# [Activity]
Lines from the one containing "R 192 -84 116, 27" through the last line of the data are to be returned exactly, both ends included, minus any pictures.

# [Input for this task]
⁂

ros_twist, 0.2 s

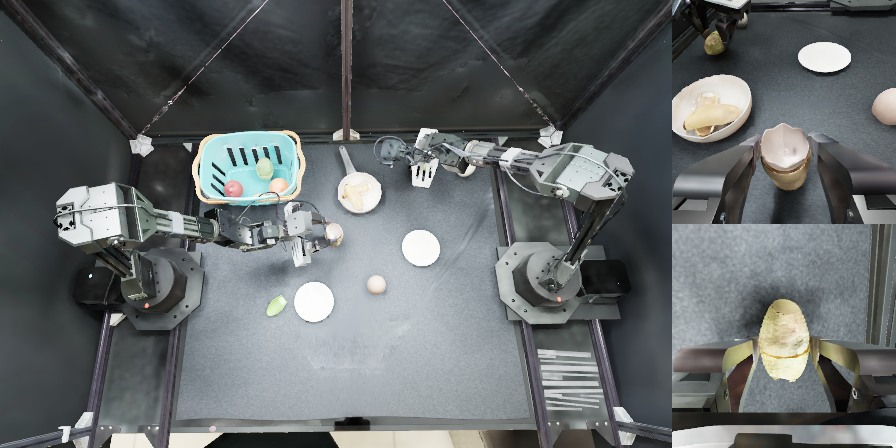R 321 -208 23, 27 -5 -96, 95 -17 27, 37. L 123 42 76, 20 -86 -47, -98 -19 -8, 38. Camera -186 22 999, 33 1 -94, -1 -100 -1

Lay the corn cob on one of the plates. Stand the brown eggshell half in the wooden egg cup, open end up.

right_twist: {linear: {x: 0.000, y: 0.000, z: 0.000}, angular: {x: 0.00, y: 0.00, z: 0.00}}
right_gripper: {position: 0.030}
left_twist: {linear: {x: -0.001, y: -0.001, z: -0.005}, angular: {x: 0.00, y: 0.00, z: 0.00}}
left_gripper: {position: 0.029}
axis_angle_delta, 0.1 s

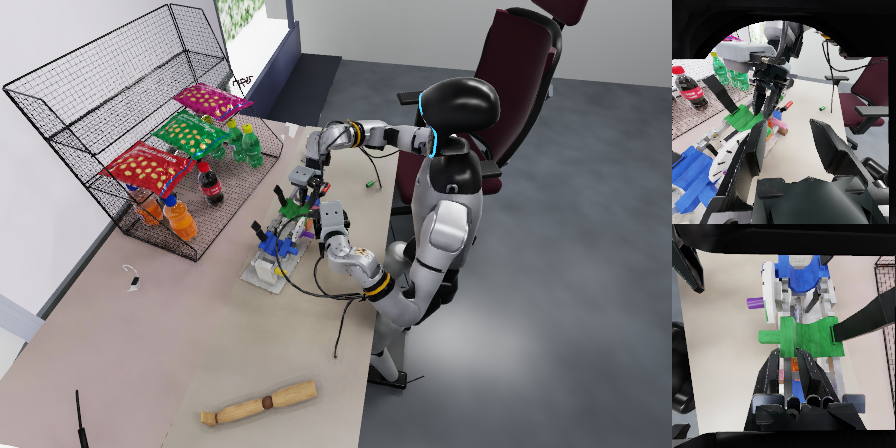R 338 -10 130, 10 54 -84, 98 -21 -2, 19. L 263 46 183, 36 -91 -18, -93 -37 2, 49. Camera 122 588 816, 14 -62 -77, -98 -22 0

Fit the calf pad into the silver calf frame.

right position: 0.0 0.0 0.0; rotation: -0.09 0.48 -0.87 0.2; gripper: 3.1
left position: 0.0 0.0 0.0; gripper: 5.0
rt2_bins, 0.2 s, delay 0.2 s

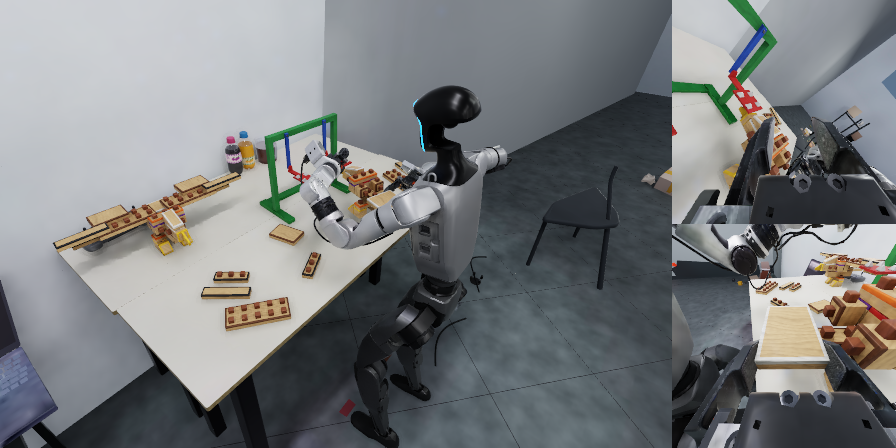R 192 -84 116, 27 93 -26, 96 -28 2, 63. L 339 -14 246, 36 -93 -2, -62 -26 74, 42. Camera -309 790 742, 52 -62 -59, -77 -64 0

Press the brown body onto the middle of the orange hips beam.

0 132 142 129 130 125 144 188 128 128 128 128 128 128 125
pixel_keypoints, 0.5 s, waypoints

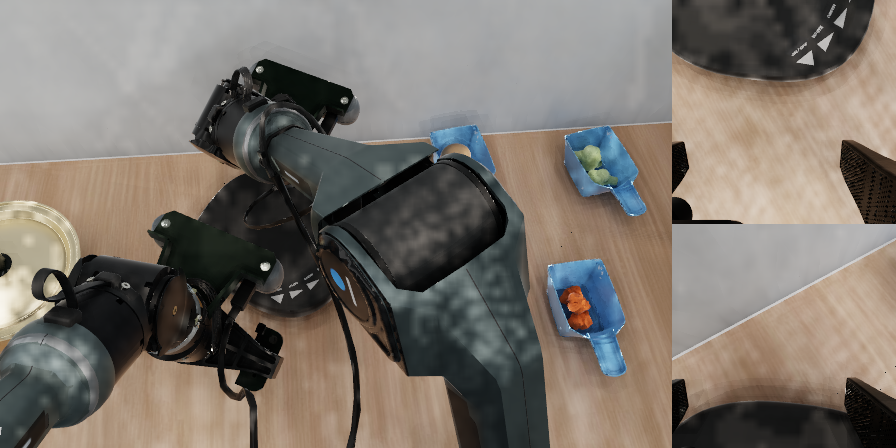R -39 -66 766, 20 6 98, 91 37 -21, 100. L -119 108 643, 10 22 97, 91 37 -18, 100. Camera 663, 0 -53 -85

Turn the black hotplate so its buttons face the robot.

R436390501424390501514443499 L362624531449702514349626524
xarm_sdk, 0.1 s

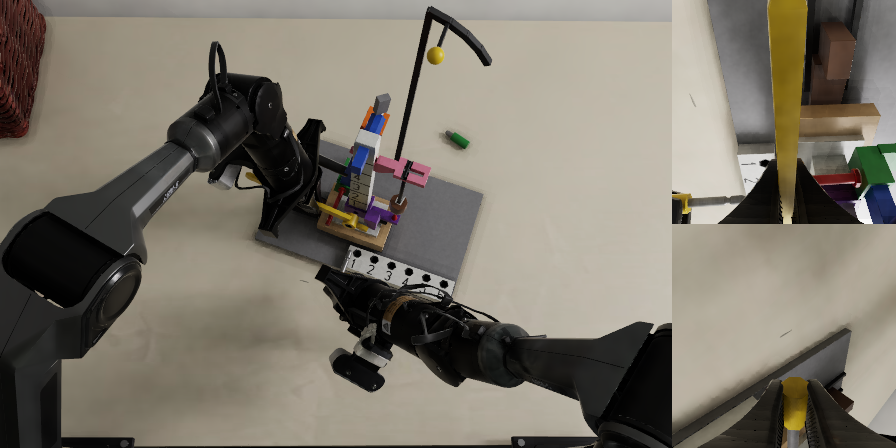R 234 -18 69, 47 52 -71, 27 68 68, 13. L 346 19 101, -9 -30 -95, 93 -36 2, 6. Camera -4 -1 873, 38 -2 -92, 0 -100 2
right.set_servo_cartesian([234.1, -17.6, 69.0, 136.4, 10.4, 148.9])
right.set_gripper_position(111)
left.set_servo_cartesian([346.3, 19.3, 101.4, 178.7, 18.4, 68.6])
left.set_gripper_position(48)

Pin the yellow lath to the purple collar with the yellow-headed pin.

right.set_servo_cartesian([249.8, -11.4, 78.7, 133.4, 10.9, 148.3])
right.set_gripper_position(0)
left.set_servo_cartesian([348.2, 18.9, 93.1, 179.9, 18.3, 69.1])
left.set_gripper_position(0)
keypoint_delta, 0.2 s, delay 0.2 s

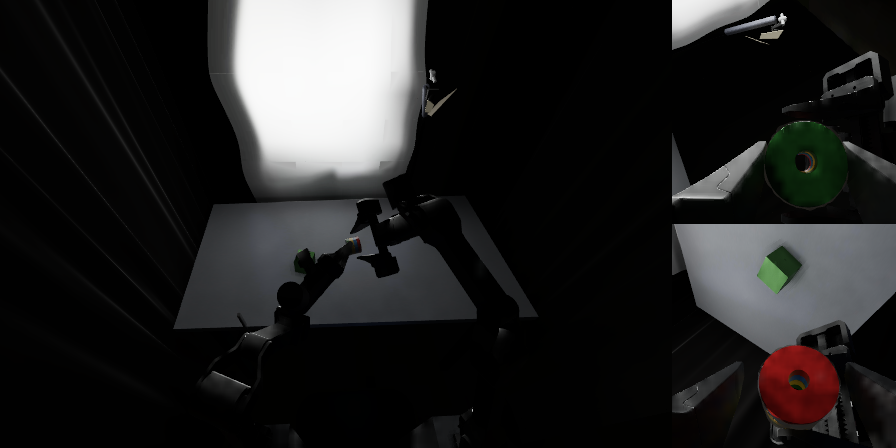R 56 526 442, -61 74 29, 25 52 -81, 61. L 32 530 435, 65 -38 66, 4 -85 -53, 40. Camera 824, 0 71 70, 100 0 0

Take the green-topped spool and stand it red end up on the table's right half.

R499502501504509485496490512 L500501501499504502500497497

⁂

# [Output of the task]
R 192 -84 116, 27 93 -26, 96 -28 2, 63. L 339 -14 246, 36 -93 -2, -62 -26 74, 42. Camera -309 790 742, 52 -62 -59, -77 -64 0

Press the brown body onto the middle of the orange hips beam.

0 132 142 129 130 125 144 188 128 128 128 128 128 128 125
pixel_keypoints, 0.5 s, waypoints

R -39 -66 766, 20 6 98, 91 37 -21, 100. L -119 108 643, 10 22 97, 91 37 -18, 100. Camera 663, 0 -53 -85

Turn the black hotplate so its buttons face the robot.

R436390501424390501514443499 L362624531449702514349626524
xarm_sdk, 0.1 s

R 234 -18 69, 47 52 -71, 27 68 68, 13. L 346 19 101, -9 -30 -95, 93 -36 2, 6. Camera -4 -1 873, 38 -2 -92, 0 -100 2
right.set_servo_cartesian([234.1, -17.6, 69.0, 136.4, 10.4, 148.9])
right.set_gripper_position(111)
left.set_servo_cartesian([346.3, 19.3, 101.4, 178.7, 18.4, 68.6])
left.set_gripper_position(48)

Pin the yellow lath to the purple collar with the yellow-headed pin.

right.set_servo_cartesian([249.8, -11.4, 78.7, 133.4, 10.9, 148.3])
right.set_gripper_position(0)
left.set_servo_cartesian([348.2, 18.9, 93.1, 179.9, 18.3, 69.1])
left.set_gripper_position(0)
keypoint_delta, 0.2 s, delay 0.2 s

R 56 526 442, -61 74 29, 25 52 -81, 61. L 32 530 435, 65 -38 66, 4 -85 -53, 40. Camera 824, 0 71 70, 100 0 0

Take the green-topped spool and stand it red end up on the table's right half.

R499502501504509485496490512 L500501501499504502500497497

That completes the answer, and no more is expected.